Mistral released a new model yesterday. It is designed to excel at Agentic coding tasks meaning it can use tools. It is Apache 2.0 license. It is finetuned from Mistral-Small-3.1, therefore it has a long context window of up to 128k tokens. It is a 24B parameter model that uses Tekken tokenizer with a 131k vocabulary size. As per their release blog
Devstral achieves a score of 46.8% on SWE-Bench Verified, outperforming prior open-source SoTA models by more than 6% points. When evaluated under the same test scaffold (OpenHands, provided by All Hands AI 🙌), Devstral exceeds far larger models such as Deepseek-V3-0324 (671B) and Qwen3 232B-A22B.
If you have a machine with memory more than 32GB then you can run this model using Ollama
ollama run devstral:latest
I tried it on one of the use cases I am working on these days. The use case is generating Apache JEXL expressions. We extend JEXL with custom functions so in our prompt we also provide details of our parser. We also provide valid examples of JEXL expressions for model to do in-context learning. We are currently using gpt-4o-mini which has worked well for us.
I replaced it with devstral:latest via Ollama OpenAI compatible REST API and following are my findings:
- We found devstral latency high compared to gpt-4o-mini. It takes on average 1 minute to generate code. On the other hand gpt-4o-mini responds in less than 30 seconds.

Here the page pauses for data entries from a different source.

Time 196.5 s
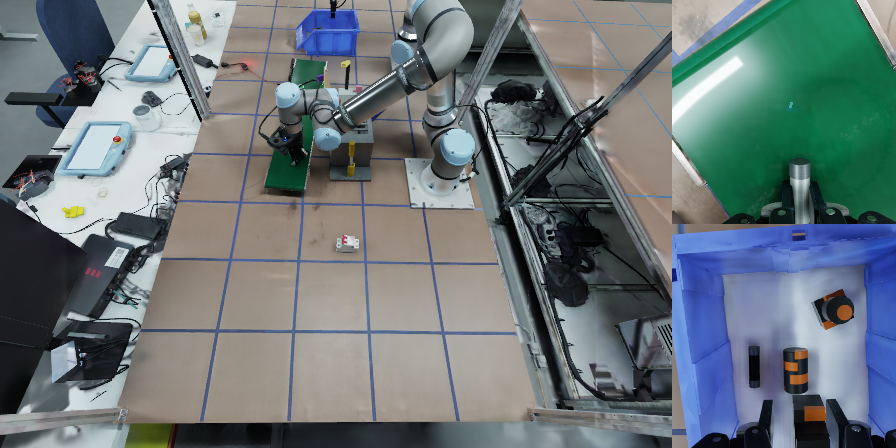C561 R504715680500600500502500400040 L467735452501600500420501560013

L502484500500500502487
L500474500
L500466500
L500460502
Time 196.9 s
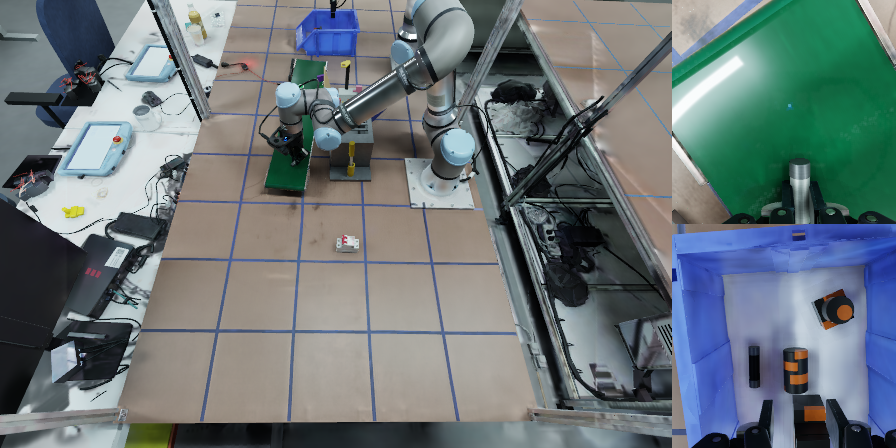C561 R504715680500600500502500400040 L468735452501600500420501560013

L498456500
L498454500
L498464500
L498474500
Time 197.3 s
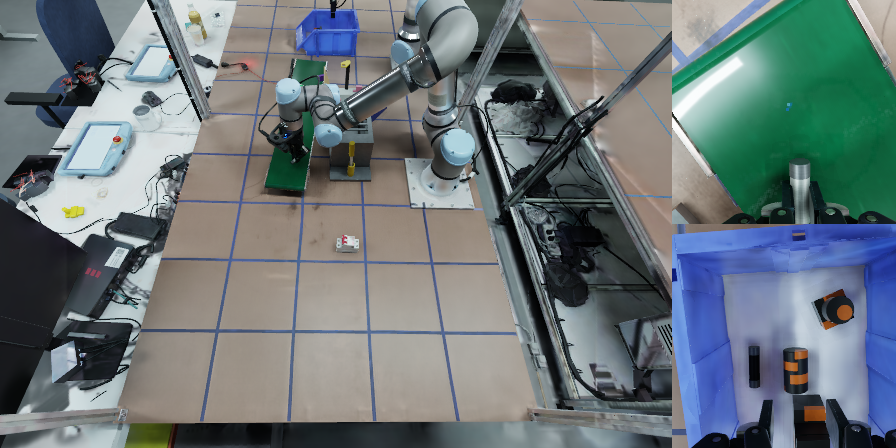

- devstral does not follow instructions well. We explicitly instructed it to only generate code without any explanation but it still defaults to explanation. We had to add a post processing step to extract code blocks using regex
- For some expressions it generate SQL instead of JEXL expressions. In our prompt we have given a few shot examples of valid JEXL expressions but it still generated SQL.
- It failed to generate valid JEXL code when expression required using functions like
=~ .It generated incorrect JEXL expressions
Mistral’s devstral failed to generate valid JEXL expressions. It might be better for more popular programming languages like Python or Javascript but for small languages like JEXL it failed to do a good job.